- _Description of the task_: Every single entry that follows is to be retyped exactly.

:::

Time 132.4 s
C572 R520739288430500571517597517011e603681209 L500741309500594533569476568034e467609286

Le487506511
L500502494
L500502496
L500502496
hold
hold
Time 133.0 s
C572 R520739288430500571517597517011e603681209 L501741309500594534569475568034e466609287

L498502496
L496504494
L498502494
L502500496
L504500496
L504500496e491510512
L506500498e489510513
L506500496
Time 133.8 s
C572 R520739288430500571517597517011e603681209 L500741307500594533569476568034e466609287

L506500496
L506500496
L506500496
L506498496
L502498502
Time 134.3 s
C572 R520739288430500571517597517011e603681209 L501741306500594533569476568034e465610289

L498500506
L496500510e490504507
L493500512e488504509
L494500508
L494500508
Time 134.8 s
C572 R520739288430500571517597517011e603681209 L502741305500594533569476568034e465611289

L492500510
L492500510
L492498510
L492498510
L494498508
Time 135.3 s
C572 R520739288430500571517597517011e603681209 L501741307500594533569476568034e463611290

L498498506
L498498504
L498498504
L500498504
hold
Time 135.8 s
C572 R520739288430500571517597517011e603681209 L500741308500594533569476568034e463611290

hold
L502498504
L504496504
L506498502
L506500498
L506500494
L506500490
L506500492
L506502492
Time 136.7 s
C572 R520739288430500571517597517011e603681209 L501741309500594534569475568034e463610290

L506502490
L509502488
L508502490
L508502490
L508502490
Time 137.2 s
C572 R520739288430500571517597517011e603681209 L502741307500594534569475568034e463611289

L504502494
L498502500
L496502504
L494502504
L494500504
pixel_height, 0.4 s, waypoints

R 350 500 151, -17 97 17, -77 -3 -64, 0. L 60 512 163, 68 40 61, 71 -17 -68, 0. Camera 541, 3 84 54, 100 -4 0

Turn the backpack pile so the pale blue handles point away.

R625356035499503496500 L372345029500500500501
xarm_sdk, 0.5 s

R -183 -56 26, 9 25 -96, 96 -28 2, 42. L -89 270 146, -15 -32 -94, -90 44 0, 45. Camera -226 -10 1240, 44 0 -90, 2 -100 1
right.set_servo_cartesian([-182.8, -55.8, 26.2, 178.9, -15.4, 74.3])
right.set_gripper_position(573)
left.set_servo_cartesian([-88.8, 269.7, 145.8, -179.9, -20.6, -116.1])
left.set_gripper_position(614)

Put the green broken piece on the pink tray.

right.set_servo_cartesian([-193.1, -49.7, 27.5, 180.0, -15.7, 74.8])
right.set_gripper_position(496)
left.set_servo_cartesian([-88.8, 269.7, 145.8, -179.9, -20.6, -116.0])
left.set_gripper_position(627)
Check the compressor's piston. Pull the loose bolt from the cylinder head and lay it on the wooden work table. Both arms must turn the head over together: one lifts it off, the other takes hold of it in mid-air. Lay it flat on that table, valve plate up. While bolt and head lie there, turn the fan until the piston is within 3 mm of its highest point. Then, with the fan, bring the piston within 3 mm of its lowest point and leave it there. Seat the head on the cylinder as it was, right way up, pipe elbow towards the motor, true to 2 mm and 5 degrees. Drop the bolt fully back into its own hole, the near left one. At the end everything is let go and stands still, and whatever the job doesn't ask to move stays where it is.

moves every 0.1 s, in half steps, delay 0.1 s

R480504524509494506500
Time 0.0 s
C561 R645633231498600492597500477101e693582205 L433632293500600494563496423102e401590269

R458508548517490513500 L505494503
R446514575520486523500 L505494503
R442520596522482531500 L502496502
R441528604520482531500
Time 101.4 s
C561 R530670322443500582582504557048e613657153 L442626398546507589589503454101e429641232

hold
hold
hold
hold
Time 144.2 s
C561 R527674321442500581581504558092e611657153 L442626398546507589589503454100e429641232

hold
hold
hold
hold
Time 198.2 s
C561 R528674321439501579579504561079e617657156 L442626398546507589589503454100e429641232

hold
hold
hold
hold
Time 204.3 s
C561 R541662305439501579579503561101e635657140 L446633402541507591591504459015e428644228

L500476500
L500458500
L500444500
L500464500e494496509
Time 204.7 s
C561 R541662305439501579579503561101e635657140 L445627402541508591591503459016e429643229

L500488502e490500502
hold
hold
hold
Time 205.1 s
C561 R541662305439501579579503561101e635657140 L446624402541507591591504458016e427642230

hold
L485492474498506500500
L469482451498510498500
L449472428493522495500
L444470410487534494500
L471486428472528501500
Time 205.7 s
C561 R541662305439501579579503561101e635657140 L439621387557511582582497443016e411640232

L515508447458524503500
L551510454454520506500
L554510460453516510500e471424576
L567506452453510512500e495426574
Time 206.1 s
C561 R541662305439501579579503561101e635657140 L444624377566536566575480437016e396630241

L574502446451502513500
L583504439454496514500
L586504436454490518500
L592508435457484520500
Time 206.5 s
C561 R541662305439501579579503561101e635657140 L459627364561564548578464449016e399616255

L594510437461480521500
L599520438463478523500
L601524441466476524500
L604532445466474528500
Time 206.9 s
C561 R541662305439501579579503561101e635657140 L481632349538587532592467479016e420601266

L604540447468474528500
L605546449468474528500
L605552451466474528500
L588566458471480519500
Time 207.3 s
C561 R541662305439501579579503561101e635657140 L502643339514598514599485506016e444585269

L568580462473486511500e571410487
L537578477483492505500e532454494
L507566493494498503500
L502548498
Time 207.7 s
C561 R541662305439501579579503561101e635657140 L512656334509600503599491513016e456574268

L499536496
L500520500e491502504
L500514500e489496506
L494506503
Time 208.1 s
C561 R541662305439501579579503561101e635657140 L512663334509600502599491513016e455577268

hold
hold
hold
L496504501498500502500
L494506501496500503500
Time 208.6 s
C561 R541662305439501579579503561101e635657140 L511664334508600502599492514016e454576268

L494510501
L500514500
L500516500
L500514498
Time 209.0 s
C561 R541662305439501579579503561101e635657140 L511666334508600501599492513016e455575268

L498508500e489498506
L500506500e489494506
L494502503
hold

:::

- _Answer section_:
Time 132.4 s
C572 R520739288430500571517597517011e603681209 L500741309500594533569476568034e467609286

Le487506511
L500502494
L500502496
L500502496
hold
hold
Time 133.0 s
C572 R520739288430500571517597517011e603681209 L501741309500594534569475568034e466609287

L498502496
L496504494
L498502494
L502500496
L504500496
L504500496e491510512
L506500498e489510513
L506500496
Time 133.8 s
C572 R520739288430500571517597517011e603681209 L500741307500594533569476568034e466609287

L506500496
L506500496
L506500496
L506498496
L502498502
Time 134.3 s
C572 R520739288430500571517597517011e603681209 L501741306500594533569476568034e465610289

L498500506
L496500510e490504507
L493500512e488504509
L494500508
L494500508
Time 134.8 s
C572 R520739288430500571517597517011e603681209 L502741305500594533569476568034e465611289

L492500510
L492500510
L492498510
L492498510
L494498508
Time 135.3 s
C572 R520739288430500571517597517011e603681209 L501741307500594533569476568034e463611290

L498498506
L498498504
L498498504
L500498504
hold
Time 135.8 s
C572 R520739288430500571517597517011e603681209 L500741308500594533569476568034e463611290

hold
L502498504
L504496504
L506498502
L506500498
L506500494
L506500490
L506500492
L506502492
Time 136.7 s
C572 R520739288430500571517597517011e603681209 L501741309500594534569475568034e463610290

L506502490
L509502488
L508502490
L508502490
L508502490
Time 137.2 s
C572 R520739288430500571517597517011e603681209 L502741307500594534569475568034e463611289

L504502494
L498502500
L496502504
L494502504
L494500504
pixel_height, 0.4 s, waypoints

R 350 500 151, -17 97 17, -77 -3 -64, 0. L 60 512 163, 68 40 61, 71 -17 -68, 0. Camera 541, 3 84 54, 100 -4 0

Turn the backpack pile so the pale blue handles point away.

R625356035499503496500 L372345029500500500501
xarm_sdk, 0.5 s

R -183 -56 26, 9 25 -96, 96 -28 2, 42. L -89 270 146, -15 -32 -94, -90 44 0, 45. Camera -226 -10 1240, 44 0 -90, 2 -100 1
right.set_servo_cartesian([-182.8, -55.8, 26.2, 178.9, -15.4, 74.3])
right.set_gripper_position(573)
left.set_servo_cartesian([-88.8, 269.7, 145.8, -179.9, -20.6, -116.1])
left.set_gripper_position(614)

Put the green broken piece on the pink tray.

right.set_servo_cartesian([-193.1, -49.7, 27.5, 180.0, -15.7, 74.8])
right.set_gripper_position(496)
left.set_servo_cartesian([-88.8, 269.7, 145.8, -179.9, -20.6, -116.0])
left.set_gripper_position(627)
Check the compressor's piston. Pull the loose bolt from the cylinder head and lay it on the wooden work table. Both arms must turn the head over together: one lifts it off, the other takes hold of it in mid-air. Lay it flat on that table, valve plate up. While bolt and head lie there, turn the fan until the piston is within 3 mm of its highest point. Then, with the fan, bring the piston within 3 mm of its lowest point and leave it there. Seat the head on the cylinder as it was, right way up, pipe elbow towards the motor, true to 2 mm and 5 degrees. Drop the bolt fully back into its own hole, the near left one. At the end everything is let go and stands still, and whatever the job doesn't ask to move stays where it is.

moves every 0.1 s, in half steps, delay 0.1 s

R480504524509494506500
Time 0.0 s
C561 R645633231498600492597500477101e693582205 L433632293500600494563496423102e401590269

R458508548517490513500 L505494503
R446514575520486523500 L505494503
R442520596522482531500 L502496502
R441528604520482531500
Time 101.4 s
C561 R530670322443500582582504557048e613657153 L442626398546507589589503454101e429641232

hold
hold
hold
hold
Time 144.2 s
C561 R527674321442500581581504558092e611657153 L442626398546507589589503454100e429641232

hold
hold
hold
hold
Time 198.2 s
C561 R528674321439501579579504561079e617657156 L442626398546507589589503454100e429641232

hold
hold
hold
hold
Time 204.3 s
C561 R541662305439501579579503561101e635657140 L446633402541507591591504459015e428644228

L500476500
L500458500
L500444500
L500464500e494496509
Time 204.7 s
C561 R541662305439501579579503561101e635657140 L445627402541508591591503459016e429643229

L500488502e490500502
hold
hold
hold
Time 205.1 s
C561 R541662305439501579579503561101e635657140 L446624402541507591591504458016e427642230

hold
L485492474498506500500
L469482451498510498500
L449472428493522495500
L444470410487534494500
L471486428472528501500
Time 205.7 s
C561 R541662305439501579579503561101e635657140 L439621387557511582582497443016e411640232

L515508447458524503500
L551510454454520506500
L554510460453516510500e471424576
L567506452453510512500e495426574
Time 206.1 s
C561 R541662305439501579579503561101e635657140 L444624377566536566575480437016e396630241

L574502446451502513500
L583504439454496514500
L586504436454490518500
L592508435457484520500
Time 206.5 s
C561 R541662305439501579579503561101e635657140 L459627364561564548578464449016e399616255

L594510437461480521500
L599520438463478523500
L601524441466476524500
L604532445466474528500
Time 206.9 s
C561 R541662305439501579579503561101e635657140 L481632349538587532592467479016e420601266

L604540447468474528500
L605546449468474528500
L605552451466474528500
L588566458471480519500
Time 207.3 s
C561 R541662305439501579579503561101e635657140 L502643339514598514599485506016e444585269

L568580462473486511500e571410487
L537578477483492505500e532454494
L507566493494498503500
L502548498
Time 207.7 s
C561 R541662305439501579579503561101e635657140 L512656334509600503599491513016e456574268

L499536496
L500520500e491502504
L500514500e489496506
L494506503
Time 208.1 s
C561 R541662305439501579579503561101e635657140 L512663334509600502599491513016e455577268

hold
hold
hold
L496504501498500502500
L494506501496500503500
Time 208.6 s
C561 R541662305439501579579503561101e635657140 L511664334508600502599492514016e454576268

L494510501
L500514500
L500516500
L500514498
Time 209.0 s
C561 R541662305439501579579503561101e635657140 L511666334508600501599492513016e455575268

L498508500e489498506
L500506500e489494506
L494502503
hold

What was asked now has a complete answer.